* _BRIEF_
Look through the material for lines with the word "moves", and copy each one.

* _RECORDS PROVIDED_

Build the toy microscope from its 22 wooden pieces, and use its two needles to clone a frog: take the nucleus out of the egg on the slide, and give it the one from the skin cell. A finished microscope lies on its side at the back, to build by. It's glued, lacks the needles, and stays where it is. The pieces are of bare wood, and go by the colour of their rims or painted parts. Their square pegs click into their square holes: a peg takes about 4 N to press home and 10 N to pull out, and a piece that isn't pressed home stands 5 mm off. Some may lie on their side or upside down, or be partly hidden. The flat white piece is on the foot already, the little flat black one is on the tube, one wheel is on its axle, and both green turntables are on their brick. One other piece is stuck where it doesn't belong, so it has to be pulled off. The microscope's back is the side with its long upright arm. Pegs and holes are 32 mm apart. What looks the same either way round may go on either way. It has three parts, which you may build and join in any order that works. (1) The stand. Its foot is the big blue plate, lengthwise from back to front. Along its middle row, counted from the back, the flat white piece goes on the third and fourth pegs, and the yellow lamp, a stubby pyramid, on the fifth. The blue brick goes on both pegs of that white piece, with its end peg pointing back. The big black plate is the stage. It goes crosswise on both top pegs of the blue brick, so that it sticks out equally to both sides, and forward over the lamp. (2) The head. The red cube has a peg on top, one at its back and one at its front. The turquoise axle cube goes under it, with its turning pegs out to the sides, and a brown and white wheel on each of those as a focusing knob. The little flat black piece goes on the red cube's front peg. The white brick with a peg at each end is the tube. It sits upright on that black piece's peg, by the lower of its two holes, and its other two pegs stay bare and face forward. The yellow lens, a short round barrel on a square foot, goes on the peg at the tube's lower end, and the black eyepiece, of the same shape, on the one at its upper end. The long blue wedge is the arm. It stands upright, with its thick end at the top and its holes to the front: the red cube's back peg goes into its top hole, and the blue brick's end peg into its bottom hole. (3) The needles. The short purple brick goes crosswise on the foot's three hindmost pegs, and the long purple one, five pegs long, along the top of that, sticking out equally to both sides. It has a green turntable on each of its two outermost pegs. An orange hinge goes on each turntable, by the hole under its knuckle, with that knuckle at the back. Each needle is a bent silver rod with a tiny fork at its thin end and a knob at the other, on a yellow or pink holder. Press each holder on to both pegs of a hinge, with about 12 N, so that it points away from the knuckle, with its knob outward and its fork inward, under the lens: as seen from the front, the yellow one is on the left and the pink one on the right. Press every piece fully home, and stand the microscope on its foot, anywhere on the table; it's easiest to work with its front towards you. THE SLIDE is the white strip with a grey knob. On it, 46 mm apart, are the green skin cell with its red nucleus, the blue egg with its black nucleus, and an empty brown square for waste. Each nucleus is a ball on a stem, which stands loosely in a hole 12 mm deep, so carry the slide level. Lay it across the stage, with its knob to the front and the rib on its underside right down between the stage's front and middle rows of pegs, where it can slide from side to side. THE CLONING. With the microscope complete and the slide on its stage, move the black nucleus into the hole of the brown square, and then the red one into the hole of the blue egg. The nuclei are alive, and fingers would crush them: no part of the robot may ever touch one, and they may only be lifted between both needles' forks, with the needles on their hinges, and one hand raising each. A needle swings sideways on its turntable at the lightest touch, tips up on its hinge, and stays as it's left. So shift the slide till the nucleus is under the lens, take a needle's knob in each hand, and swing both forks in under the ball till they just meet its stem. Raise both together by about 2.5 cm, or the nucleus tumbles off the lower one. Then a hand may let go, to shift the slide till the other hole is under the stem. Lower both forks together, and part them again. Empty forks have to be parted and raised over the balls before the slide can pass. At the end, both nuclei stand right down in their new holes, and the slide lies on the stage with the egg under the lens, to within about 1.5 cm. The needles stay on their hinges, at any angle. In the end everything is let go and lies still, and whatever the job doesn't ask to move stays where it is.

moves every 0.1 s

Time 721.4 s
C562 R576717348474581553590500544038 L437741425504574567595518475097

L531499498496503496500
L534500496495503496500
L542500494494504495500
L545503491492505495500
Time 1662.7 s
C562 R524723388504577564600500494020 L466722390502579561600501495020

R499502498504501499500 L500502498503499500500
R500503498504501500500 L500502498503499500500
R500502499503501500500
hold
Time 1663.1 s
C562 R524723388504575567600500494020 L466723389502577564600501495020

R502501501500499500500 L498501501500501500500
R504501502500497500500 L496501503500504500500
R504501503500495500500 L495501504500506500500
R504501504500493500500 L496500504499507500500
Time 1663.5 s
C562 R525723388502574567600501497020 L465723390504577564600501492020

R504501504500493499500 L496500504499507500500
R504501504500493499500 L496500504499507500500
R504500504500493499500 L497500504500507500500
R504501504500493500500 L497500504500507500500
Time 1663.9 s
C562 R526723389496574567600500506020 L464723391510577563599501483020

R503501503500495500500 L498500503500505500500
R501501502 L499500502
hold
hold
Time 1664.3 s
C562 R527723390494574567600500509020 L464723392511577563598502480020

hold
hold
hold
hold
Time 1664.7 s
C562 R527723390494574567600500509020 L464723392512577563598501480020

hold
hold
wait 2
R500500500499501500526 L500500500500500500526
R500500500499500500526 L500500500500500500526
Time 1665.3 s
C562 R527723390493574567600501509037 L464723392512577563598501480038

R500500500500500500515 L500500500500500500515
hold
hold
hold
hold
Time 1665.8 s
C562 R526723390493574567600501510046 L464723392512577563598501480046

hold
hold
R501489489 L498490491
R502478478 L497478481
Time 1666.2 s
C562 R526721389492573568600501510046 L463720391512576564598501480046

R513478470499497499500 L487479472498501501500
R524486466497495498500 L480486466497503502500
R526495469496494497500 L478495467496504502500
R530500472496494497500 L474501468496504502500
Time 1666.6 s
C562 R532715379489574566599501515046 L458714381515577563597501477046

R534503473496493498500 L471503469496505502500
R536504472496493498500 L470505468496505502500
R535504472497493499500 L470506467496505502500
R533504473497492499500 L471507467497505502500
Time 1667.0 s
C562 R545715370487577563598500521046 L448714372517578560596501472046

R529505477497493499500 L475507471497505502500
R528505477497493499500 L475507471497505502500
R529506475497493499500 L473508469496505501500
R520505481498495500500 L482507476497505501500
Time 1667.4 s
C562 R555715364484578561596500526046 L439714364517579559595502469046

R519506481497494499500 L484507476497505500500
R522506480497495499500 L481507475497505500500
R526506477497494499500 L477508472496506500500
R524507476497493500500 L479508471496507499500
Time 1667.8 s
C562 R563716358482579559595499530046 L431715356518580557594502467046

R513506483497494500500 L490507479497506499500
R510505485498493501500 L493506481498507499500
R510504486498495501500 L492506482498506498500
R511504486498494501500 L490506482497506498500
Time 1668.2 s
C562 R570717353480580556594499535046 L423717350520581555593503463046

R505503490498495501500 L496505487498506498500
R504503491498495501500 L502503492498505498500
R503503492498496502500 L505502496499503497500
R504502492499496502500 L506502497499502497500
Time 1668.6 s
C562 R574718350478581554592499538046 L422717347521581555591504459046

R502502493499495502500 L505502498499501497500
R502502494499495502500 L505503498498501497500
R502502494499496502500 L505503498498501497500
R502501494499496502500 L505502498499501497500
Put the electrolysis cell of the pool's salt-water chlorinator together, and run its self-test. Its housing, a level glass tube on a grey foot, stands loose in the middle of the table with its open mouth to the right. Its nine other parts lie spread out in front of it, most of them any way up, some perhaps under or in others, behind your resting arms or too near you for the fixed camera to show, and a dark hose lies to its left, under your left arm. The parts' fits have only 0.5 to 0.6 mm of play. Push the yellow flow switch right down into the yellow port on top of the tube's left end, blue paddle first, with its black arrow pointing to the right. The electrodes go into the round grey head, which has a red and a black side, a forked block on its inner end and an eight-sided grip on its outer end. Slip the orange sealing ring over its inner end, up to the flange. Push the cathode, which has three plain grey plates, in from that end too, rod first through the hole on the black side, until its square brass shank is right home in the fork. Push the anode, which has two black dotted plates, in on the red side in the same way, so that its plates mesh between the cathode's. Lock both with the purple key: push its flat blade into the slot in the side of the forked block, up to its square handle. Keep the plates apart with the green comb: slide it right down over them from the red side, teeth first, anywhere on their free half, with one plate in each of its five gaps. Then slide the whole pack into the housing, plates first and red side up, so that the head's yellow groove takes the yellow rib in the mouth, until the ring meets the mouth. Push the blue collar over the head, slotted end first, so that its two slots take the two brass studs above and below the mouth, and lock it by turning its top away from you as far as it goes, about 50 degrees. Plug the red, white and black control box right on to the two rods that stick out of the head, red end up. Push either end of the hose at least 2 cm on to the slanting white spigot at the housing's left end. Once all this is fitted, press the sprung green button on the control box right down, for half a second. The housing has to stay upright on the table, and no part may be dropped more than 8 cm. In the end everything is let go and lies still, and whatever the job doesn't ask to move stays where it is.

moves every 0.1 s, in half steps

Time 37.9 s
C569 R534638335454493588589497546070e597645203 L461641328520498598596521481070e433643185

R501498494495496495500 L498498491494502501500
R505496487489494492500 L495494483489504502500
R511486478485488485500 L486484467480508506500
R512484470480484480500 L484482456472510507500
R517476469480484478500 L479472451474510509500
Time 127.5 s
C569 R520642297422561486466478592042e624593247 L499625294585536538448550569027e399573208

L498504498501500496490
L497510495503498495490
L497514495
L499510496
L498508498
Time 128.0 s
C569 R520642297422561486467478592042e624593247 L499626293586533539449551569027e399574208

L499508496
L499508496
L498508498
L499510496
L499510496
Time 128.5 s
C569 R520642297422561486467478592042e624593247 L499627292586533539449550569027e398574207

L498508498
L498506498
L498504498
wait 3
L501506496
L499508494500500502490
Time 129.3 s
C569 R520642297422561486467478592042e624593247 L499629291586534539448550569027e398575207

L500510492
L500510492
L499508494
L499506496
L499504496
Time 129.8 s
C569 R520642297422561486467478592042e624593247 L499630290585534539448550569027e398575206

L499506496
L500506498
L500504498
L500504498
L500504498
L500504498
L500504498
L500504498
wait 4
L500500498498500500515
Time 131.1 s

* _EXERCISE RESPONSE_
moves every 0.1 s
moves every 0.1 s, in half steps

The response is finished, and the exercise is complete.